Pan Młody: Kazimierz!
Nadesłał: karjus
kwadratura koła
OBI we Wrocławiu.
Pani 1: Gdzie są te kulki?
Pani 2: Te kwadratowe?
Pani 1: Tak......
Nadesłała: wieszczu
środa, 06 grudnia 2006
multikulti
Metro w Berlinie, stacja Spichern Str., linia U9. Białorusin udający Rosjanina prosi Azera udającego Turka* o papierosa. Ten niestety nie ma. Białorusin:
- Kto nie pali i nie pija, umiera zdrów!
* rosyjski jednak daje się czasem zrozumieć
wtorek, 05 grudnia 2006
Niccolo M.: lud ma rację w sprawach zasadniczych
Lipiec, Praga, autobus 519, rozmawia dwóch nastolatków w strojach sportowych; jeden je truskawki, drugi czereśnie.

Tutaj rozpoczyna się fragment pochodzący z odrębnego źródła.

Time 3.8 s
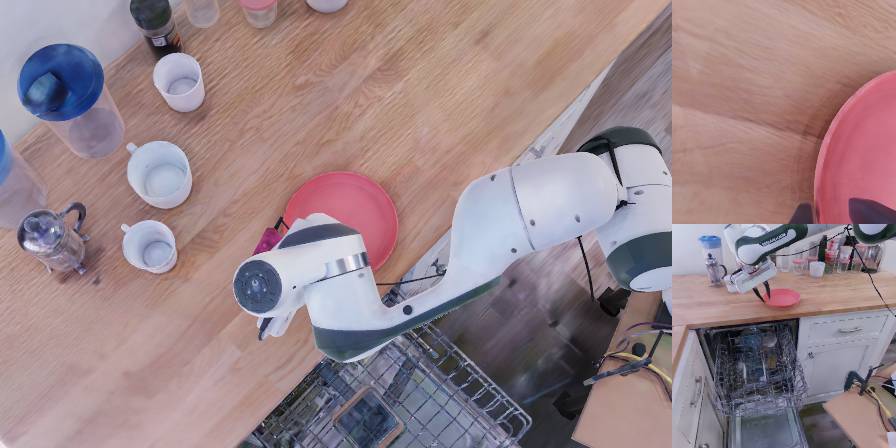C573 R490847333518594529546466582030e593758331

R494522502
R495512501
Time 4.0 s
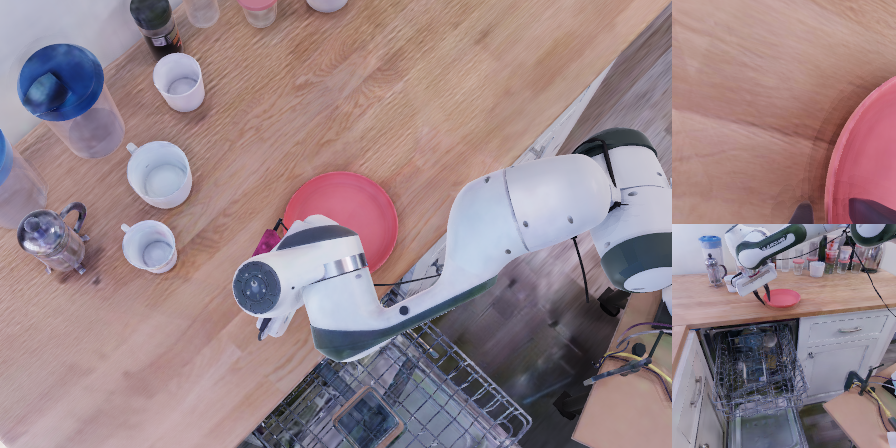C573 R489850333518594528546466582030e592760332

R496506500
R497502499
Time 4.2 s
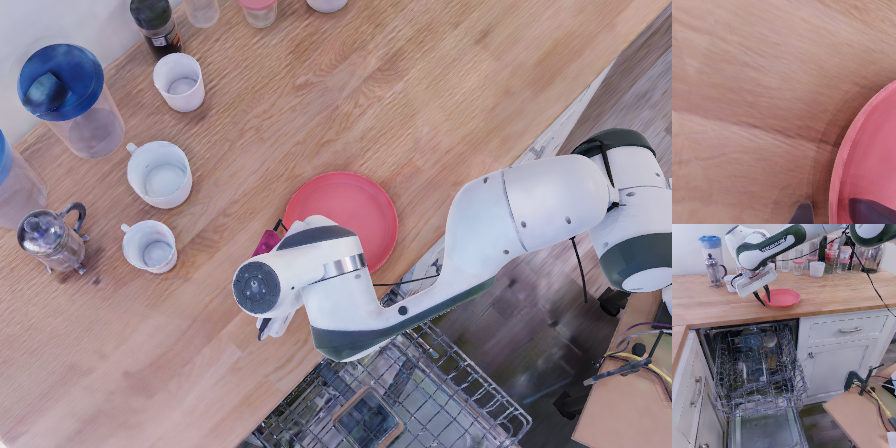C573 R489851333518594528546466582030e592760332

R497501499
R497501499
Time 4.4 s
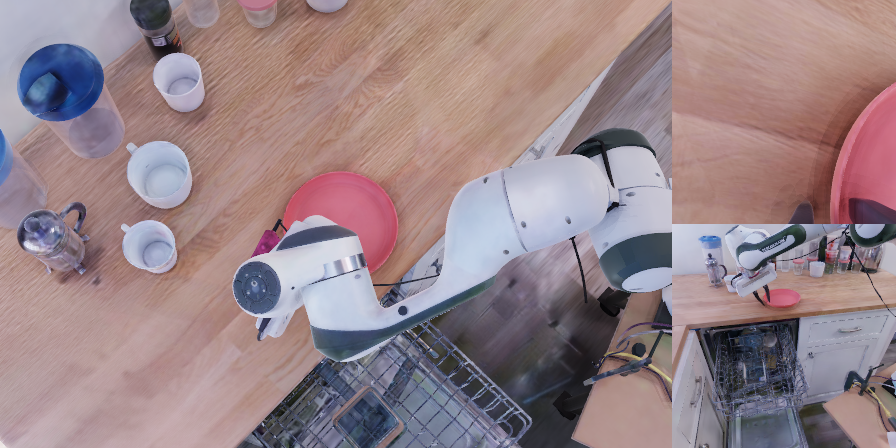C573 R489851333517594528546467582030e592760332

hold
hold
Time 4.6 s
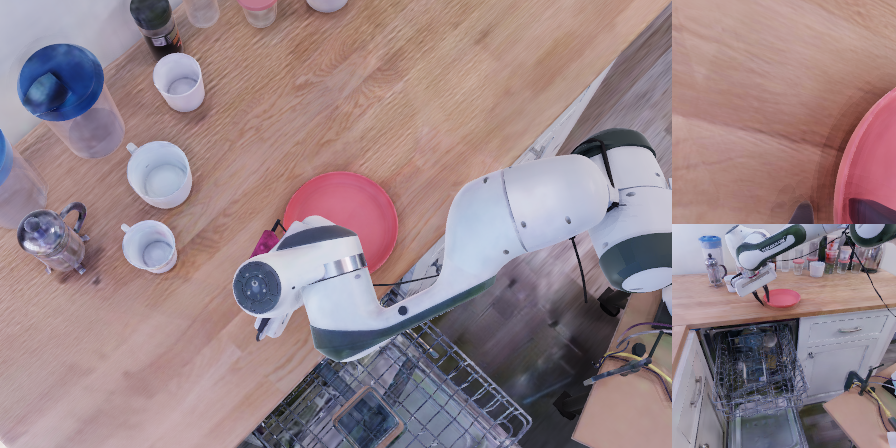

Nastolatek 1: Dlaczego do sądu ze mną nie poszedłeś?
Nastolatek 2: Zaspałem.
Nastolatek 1: Byś zobaczył, jaka zwała...
poniedziałek, 04 grudnia 2006
milczenie owiec
Targ turecki przy Maybachufer w Berlinie. Turecki sprzedawca wykrzykuje:
- Dobry Turek to martwy Turek!
Nikt nie reaguje.
-----------------------------------------------------------------------------------------------
Spotykają się na ulicy dwie staruszki:
- Pani Halinko, to ile ma pani teraz
lat? Ostatnio bylo 84.
- ...
Cisza.
Nadesłała: Małgorzata L.
piątek, 01 grudnia 2006
Uwolnijmy się wreszcie od tyranii sensu*
Cukiernia. Wchodzi panienka:
- Poprosze jakieś ciastko z jabłkiem.
- A nie wie pani, że ciastka z jabłkiem sa tylko wtedy kiedy jest
sezon na jablka?
- No... ale chyba własnie teraz jest sezon na jabłka...?
- No to co?
Nadesłał: "czesiek hydrałulik"
------------------------------------------------------------------------------------------------
Na dworcu w Bydgoszczy. Dziewczyna koło dwudziestki:
- A przepraszam, jagodzianki z czym są?
- Z jagodami...
Dziewczyna: - A to nie, to dziękuję.
Nadesłała: Oriana Hamerlak
* Dzisiejszy odcinek sponsoruje Jacques D.